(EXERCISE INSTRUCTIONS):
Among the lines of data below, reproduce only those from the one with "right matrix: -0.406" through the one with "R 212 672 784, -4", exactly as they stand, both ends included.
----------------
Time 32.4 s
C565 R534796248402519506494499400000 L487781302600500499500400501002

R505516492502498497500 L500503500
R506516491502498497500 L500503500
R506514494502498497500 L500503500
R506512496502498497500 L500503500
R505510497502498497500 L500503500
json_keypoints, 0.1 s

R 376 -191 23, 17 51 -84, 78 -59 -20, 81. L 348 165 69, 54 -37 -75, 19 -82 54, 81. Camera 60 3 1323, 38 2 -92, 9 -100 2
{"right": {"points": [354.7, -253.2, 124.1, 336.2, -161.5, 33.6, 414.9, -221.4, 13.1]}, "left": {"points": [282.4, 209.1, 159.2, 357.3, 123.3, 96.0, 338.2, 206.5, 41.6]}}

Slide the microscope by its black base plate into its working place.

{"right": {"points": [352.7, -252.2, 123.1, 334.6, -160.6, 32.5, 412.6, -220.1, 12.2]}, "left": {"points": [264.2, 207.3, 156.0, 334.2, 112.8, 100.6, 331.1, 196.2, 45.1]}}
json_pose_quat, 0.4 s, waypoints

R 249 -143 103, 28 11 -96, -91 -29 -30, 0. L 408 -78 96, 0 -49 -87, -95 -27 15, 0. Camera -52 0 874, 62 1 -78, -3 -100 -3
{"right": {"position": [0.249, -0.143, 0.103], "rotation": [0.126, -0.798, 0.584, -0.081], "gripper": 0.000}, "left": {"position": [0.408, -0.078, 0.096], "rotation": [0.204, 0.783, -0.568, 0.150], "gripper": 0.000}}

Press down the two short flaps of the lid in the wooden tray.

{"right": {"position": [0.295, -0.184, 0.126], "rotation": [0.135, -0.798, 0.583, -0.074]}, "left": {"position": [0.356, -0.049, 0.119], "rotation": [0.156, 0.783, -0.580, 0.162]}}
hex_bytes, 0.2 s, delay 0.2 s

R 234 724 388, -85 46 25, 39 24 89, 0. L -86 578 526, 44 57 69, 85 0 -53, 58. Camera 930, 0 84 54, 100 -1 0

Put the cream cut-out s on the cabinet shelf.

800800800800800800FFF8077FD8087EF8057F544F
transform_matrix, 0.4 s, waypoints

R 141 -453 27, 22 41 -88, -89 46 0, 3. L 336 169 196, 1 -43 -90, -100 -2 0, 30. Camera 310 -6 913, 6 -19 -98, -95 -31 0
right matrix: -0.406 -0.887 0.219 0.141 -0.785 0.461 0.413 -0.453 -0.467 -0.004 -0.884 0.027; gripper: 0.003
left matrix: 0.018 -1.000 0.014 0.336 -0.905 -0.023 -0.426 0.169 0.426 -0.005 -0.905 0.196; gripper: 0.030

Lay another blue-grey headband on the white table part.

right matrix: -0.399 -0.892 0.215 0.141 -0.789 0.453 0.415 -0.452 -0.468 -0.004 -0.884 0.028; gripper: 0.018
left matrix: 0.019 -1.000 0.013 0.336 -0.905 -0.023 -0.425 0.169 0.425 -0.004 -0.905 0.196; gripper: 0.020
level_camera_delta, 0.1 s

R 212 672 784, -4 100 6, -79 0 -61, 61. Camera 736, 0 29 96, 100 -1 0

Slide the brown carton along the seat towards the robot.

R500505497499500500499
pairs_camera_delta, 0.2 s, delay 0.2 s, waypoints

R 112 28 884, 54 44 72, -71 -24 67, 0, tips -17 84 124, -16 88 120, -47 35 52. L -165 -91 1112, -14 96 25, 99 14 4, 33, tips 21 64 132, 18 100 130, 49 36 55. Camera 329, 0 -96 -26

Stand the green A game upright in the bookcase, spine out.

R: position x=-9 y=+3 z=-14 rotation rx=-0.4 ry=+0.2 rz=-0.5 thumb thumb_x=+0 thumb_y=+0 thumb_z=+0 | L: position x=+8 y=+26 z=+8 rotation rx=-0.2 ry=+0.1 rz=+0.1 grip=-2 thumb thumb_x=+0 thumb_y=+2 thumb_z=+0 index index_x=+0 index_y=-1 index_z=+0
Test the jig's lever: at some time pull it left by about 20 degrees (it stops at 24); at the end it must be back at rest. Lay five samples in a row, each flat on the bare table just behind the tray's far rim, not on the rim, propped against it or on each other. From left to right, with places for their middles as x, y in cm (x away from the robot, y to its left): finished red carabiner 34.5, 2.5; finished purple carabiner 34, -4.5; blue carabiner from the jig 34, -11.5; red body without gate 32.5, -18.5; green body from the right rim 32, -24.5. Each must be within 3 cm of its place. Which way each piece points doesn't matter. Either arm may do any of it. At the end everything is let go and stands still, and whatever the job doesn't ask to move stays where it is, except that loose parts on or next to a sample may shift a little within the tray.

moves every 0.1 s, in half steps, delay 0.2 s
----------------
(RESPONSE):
right matrix: -0.406 -0.887 0.219 0.141 -0.785 0.461 0.413 -0.453 -0.467 -0.004 -0.884 0.027; gripper: 0.003
left matrix: 0.018 -1.000 0.014 0.336 -0.905 -0.023 -0.426 0.169 0.426 -0.005 -0.905 0.196; gripper: 0.030

Lay another blue-grey headband on the white table part.

right matrix: -0.399 -0.892 0.215 0.141 -0.789 0.453 0.415 -0.452 -0.468 -0.004 -0.884 0.028; gripper: 0.018
left matrix: 0.019 -1.000 0.013 0.336 -0.905 -0.023 -0.425 0.169 0.425 -0.004 -0.905 0.196; gripper: 0.020
level_camera_delta, 0.1 s

R 212 672 784, -4 100 6, -79 0 -61, 61. Camera 736, 0 29 96, 100 -1 0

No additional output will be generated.